Let $$F_{n}$$ ($$H_{n}$$) be the distribution of functions $$f_{s}$$ ($$h_{s}$$), where $$s$$ is uniformly distributed over $$\{\, 0,1 \,\}^{n}$$. And let $$R_{n}$$ denote the uniform distribution over the set of all functions from $$\{\, 0,1 \,\}^{n}$$ to $$\{\, 0,1 \,\}^{n}$$.

We know that for any PPT adversary $$A$$, if for all $$n$$, $$\left\vert \Pr\left[ A^{F_{n}}\left( 1^n \right) = 1 \right] - \Pr\left[ A^{R_{n}}\left( 1^n \right) = 1 \right] \right\vert \leq \epsilon (n)$$ then $$\mathcal{F}$$ is a family of PRFs. And if $$\mathcal{F}$$ is a family of PRFs, then $$\mathcal{H}$$ is also a family of PRFs.

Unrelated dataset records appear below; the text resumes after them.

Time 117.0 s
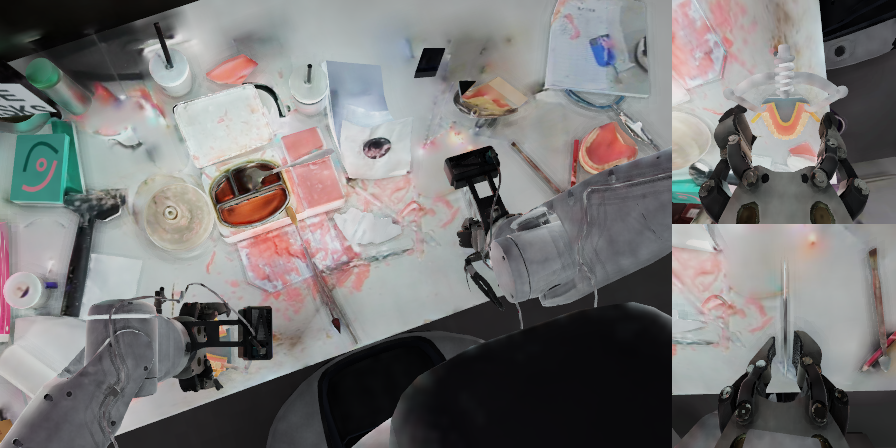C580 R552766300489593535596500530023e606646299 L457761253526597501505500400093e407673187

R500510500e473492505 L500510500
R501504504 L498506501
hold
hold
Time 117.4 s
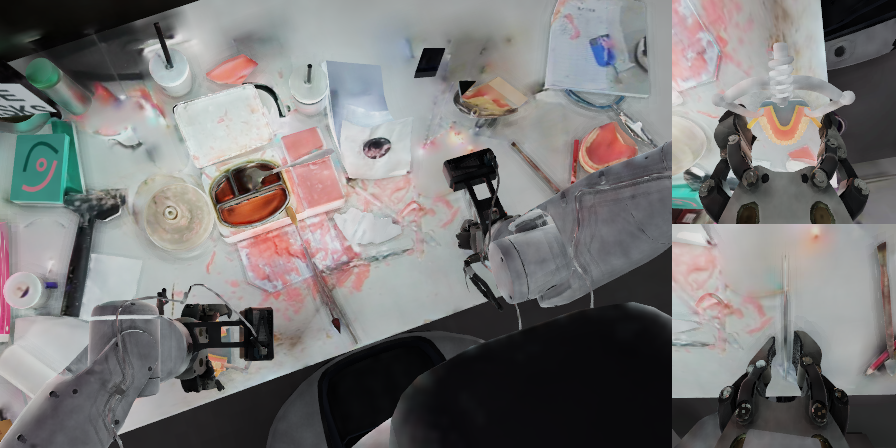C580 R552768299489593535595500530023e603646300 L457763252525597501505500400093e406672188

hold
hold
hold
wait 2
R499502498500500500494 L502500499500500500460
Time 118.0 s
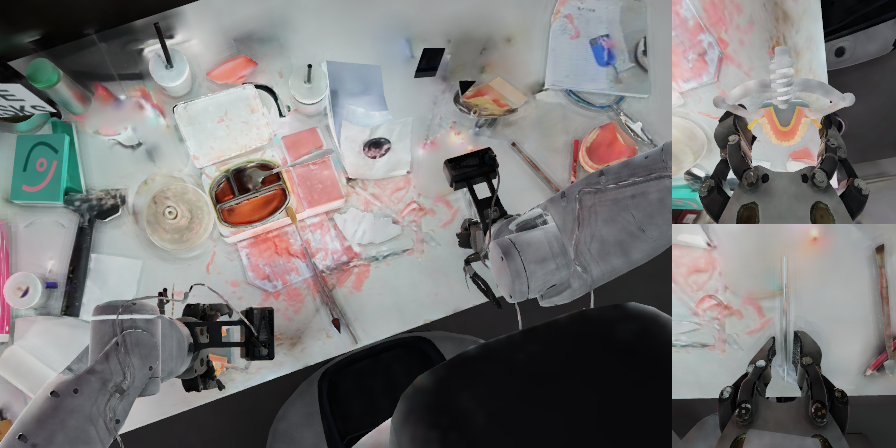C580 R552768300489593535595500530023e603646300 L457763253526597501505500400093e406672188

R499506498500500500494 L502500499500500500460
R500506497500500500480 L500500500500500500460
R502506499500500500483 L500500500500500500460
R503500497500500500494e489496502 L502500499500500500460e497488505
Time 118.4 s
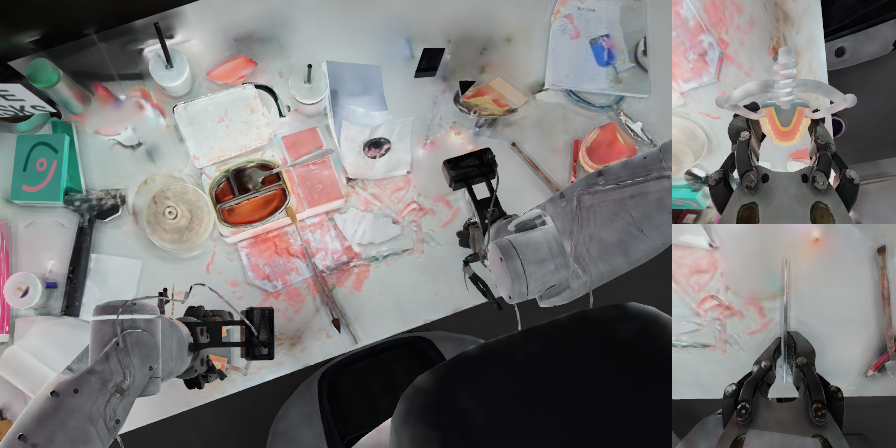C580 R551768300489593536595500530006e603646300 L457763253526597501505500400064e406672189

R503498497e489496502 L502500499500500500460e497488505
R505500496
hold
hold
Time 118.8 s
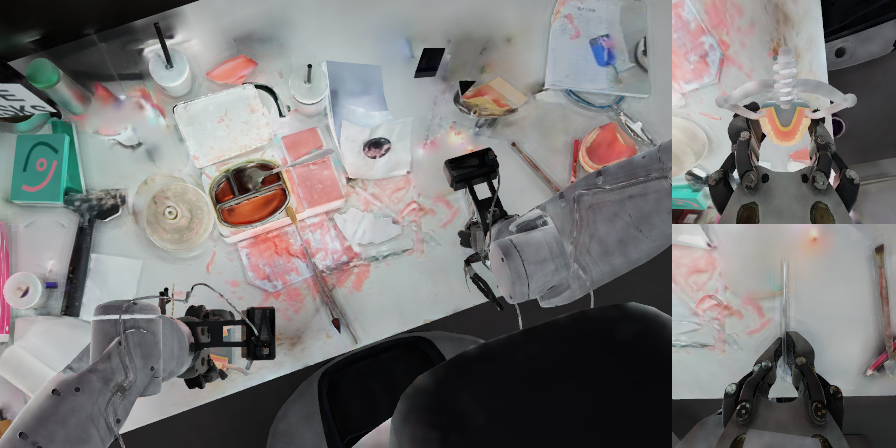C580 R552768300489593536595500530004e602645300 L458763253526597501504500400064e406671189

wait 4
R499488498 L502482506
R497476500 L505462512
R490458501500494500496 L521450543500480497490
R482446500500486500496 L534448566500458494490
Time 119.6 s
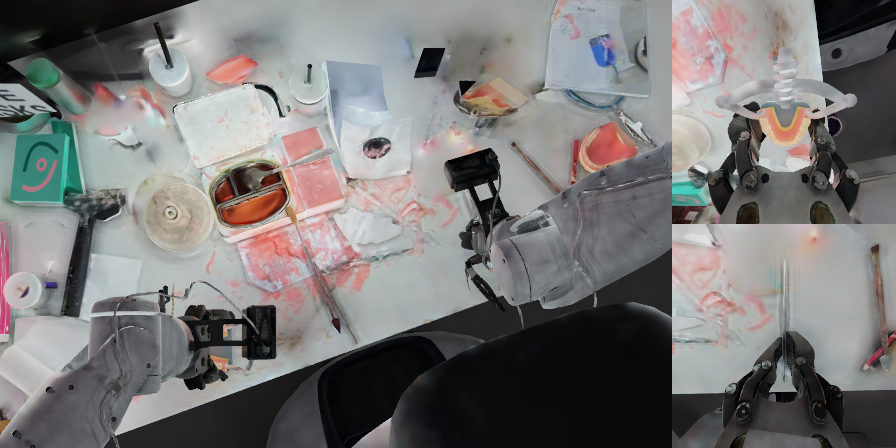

How about $$A$$ can only can query the oracle of a function sampled only one time? In other words, if $$\left\vert \Pr\left[ A\left( F_{n} \right) = 1 \right] - \Pr\left[ A\left( R_{n} \right) = 1 \right] \right\vert \leq \epsilon (n)$$ holds true, can we get that $$\left\vert \Pr\left[ A^{F_{n}}\left( 1^n \right) = 1 \right] - \Pr\left[ A^{R_{n}}\left( 1^n \right) = 1 \right] \right\vert \leq \epsilon (n)$$

PS: The title may not clear enough, but I don't know how to make it better :(. Thanks for anyone helping me to make it better :).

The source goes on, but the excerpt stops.